Interesting moment happens after modifying neighbors' arrays, which requires additional 4 MB of memory to store them.
Let me try to address the different questions here:
RDD is a parallel dataset, which I'm making from main collection using
parallelize() method and I've discovered, that modifying source
collection will take affect on created RDD as well.
RDDs are parallel, distributed datasets. parallelize lets you take a local collection and distribute it over a cluster. The current behavior you are observing that when mutating the underlying objects the RDD representation also mutates is only because the program is currently running in 1 node. In a cluster that behavior would not be possible.
Immutability is key to distribute a computation either 'vertically': over several cores of the same processor or 'horizontally': over several machines in a cluster.
I didn't found the way to update the graph structure using RDD
methods
To achieve that you will need to re-think the graph structure in terms of a distributed collection. In the current OO model, each Vertex contains their own list of adjacent vertices and require mutation of the object in order to build up the graph.
We would need to make vertex immutable, by creating them only with their properties and externalize the relationships as a list of edges. In a nutshell, this is what GraphX does.

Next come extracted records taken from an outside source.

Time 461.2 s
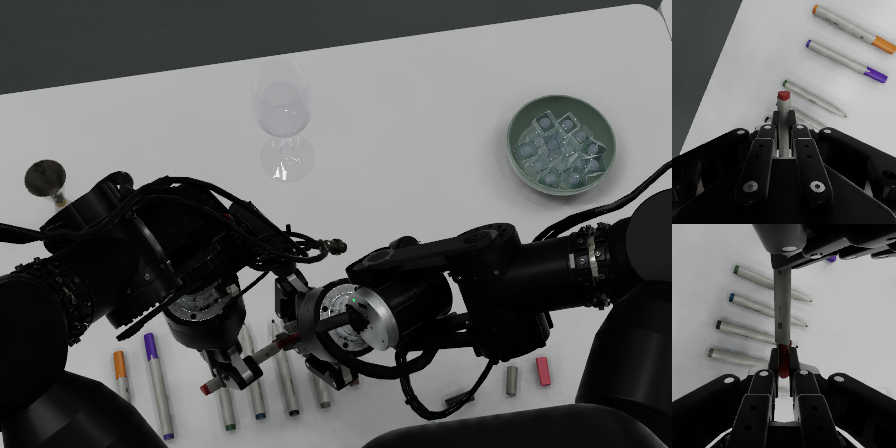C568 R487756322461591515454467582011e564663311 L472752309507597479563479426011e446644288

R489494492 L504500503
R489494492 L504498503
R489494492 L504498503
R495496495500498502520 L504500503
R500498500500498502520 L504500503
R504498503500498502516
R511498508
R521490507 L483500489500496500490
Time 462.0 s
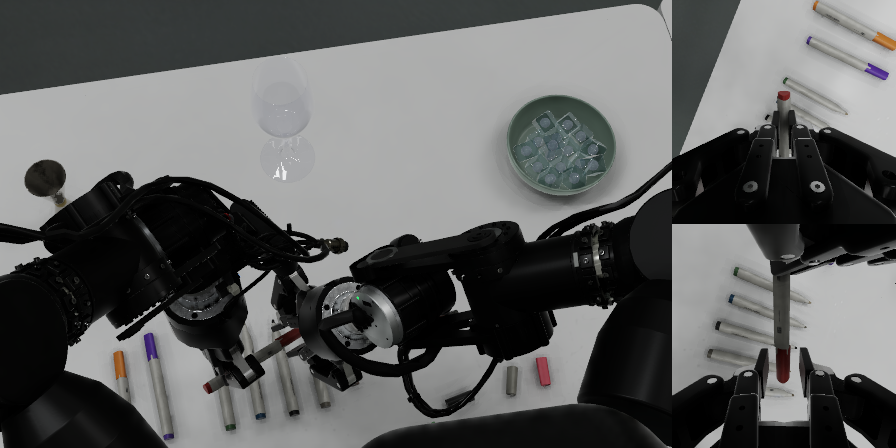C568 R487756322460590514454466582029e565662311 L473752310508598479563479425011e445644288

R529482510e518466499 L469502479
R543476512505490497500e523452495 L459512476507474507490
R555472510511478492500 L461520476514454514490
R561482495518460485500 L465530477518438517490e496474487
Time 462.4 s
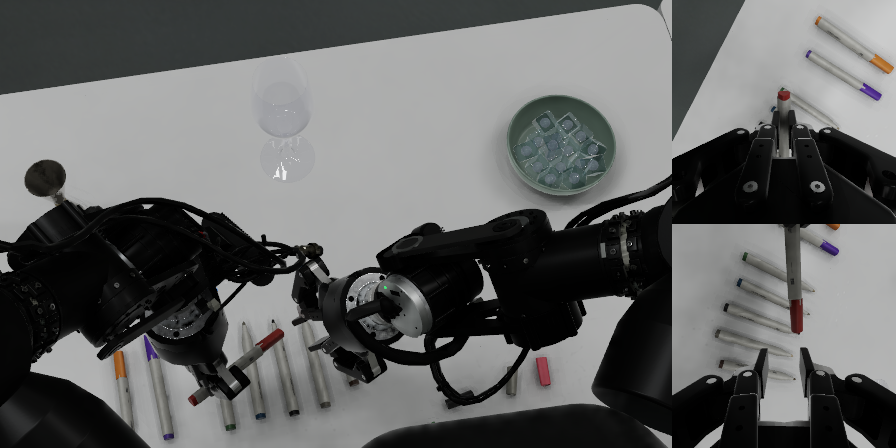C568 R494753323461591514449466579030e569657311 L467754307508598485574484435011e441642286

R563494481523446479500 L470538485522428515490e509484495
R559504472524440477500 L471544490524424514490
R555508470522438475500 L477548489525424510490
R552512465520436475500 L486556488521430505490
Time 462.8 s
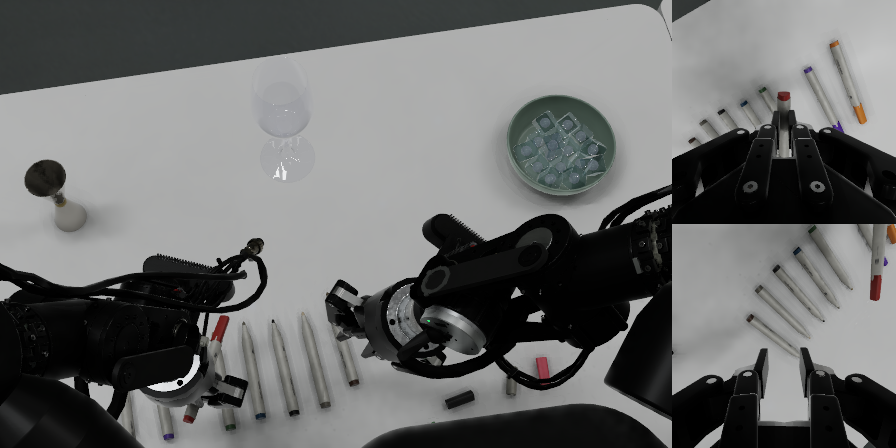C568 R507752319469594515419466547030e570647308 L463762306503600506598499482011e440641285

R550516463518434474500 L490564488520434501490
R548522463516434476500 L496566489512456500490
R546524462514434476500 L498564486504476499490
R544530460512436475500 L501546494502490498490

Your Edge would look like:
case class Vertex[T: ClassTag](
val id: Long,
val data: T,
val timestamp: Timestamp = new Timestamp(System.currentTimeMillis())
)
and then we can build a collection of Edges:
val Edges:RDD[(Long, Long)] // (Source Vertex Id, Dest Vertex Id)
Then, given:
val usr1 = Vertex(1, "SuppieRK")
val usr2 = Vertex(2, "maasg")
val usr3 = Vertex(3, "graphy")
val usr4 = Vertex(4, "spark")
And some initial relationship:
val edgeSeq = Seq((1,2), (2,3))
and the RDD of such relationship:
val relations = sparkContext.parallelize(edgeSeq)
then adding new relationships will mean creating new edges:
val newRelations = sparkContext.parallelize(Seq((1,4),(2,4),(3,4))
and union-ing those collections together.
val allRel = relations.union(newRelations)
This is how "addFriend" would be implemented, but we probably will be reading that data from somewhere. This method is not to be used to do a one-by-one addition to the Edges collection. You are using Spark because the dataset to consider is very large and you need the possibility to distribute the computation across several machines.
If the collection fits in one node, I would stick to "standard" Scala representations and algorithms.